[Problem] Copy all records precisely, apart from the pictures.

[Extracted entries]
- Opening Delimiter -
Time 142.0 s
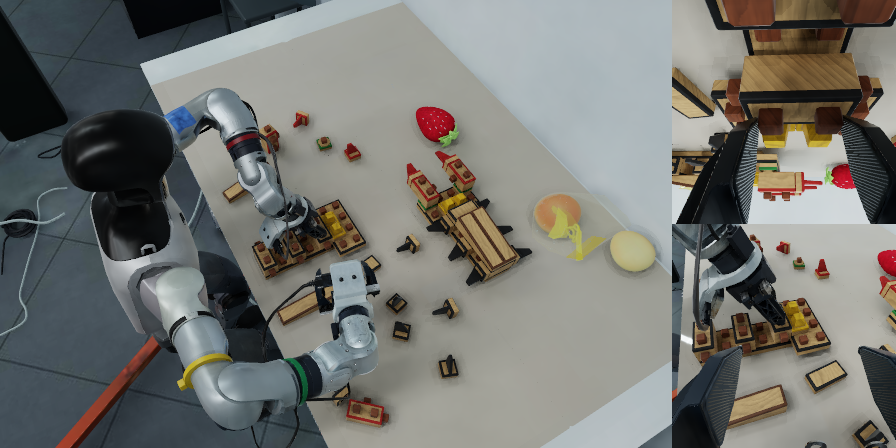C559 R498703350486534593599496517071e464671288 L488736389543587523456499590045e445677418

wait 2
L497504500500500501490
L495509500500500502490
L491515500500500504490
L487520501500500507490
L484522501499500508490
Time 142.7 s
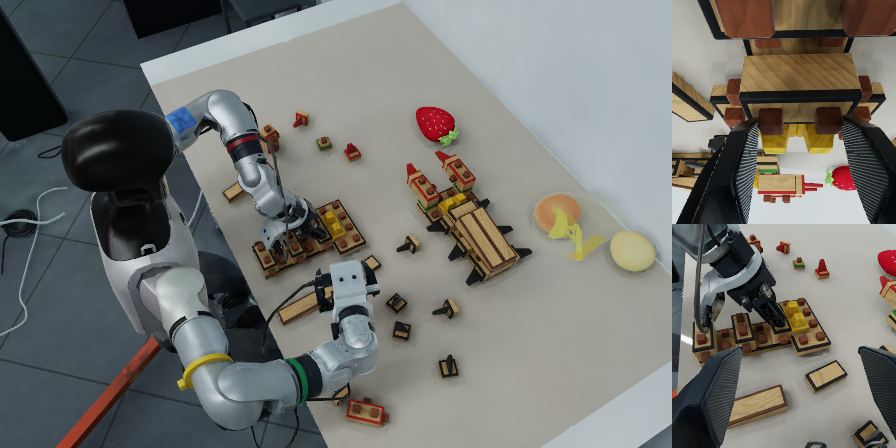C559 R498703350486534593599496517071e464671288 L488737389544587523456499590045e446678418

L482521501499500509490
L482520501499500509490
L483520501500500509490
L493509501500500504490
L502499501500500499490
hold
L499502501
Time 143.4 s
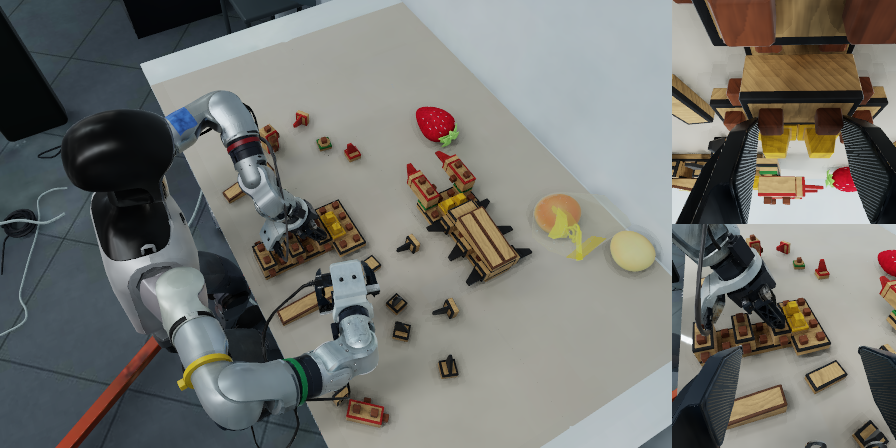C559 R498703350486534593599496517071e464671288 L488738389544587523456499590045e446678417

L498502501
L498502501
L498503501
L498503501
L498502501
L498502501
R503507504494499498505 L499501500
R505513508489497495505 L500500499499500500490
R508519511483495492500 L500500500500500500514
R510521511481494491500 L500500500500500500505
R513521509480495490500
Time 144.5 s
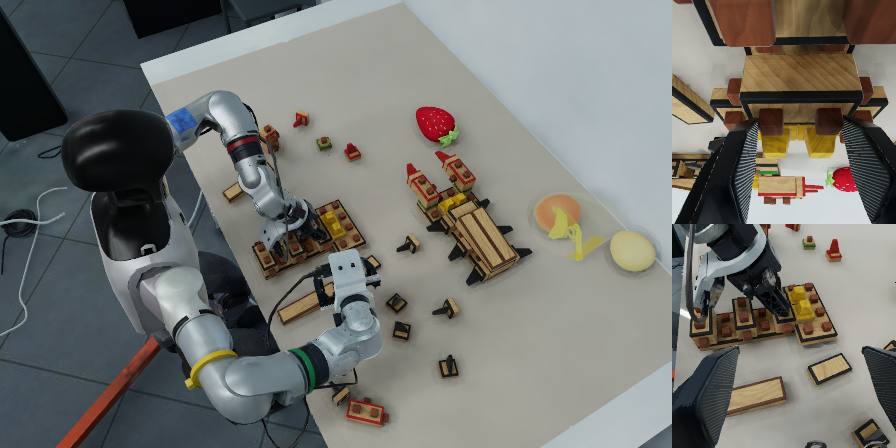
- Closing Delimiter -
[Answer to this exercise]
Time 142.0 s
C559 R498703350486534593599496517071e464671288 L488736389543587523456499590045e445677418

wait 2
L497504500500500501490
L495509500500500502490
L491515500500500504490
L487520501500500507490
L484522501499500508490
Time 142.7 s
C559 R498703350486534593599496517071e464671288 L488737389544587523456499590045e446678418

L482521501499500509490
L482520501499500509490
L483520501500500509490
L493509501500500504490
L502499501500500499490
hold
L499502501
Time 143.4 s
C559 R498703350486534593599496517071e464671288 L488738389544587523456499590045e446678417

L498502501
L498502501
L498503501
L498503501
L498502501
L498502501
R503507504494499498505 L499501500
R505513508489497495505 L500500499499500500490
R508519511483495492500 L500500500500500500514
R510521511481494491500 L500500500500500500505
R513521509480495490500
Time 144.5 s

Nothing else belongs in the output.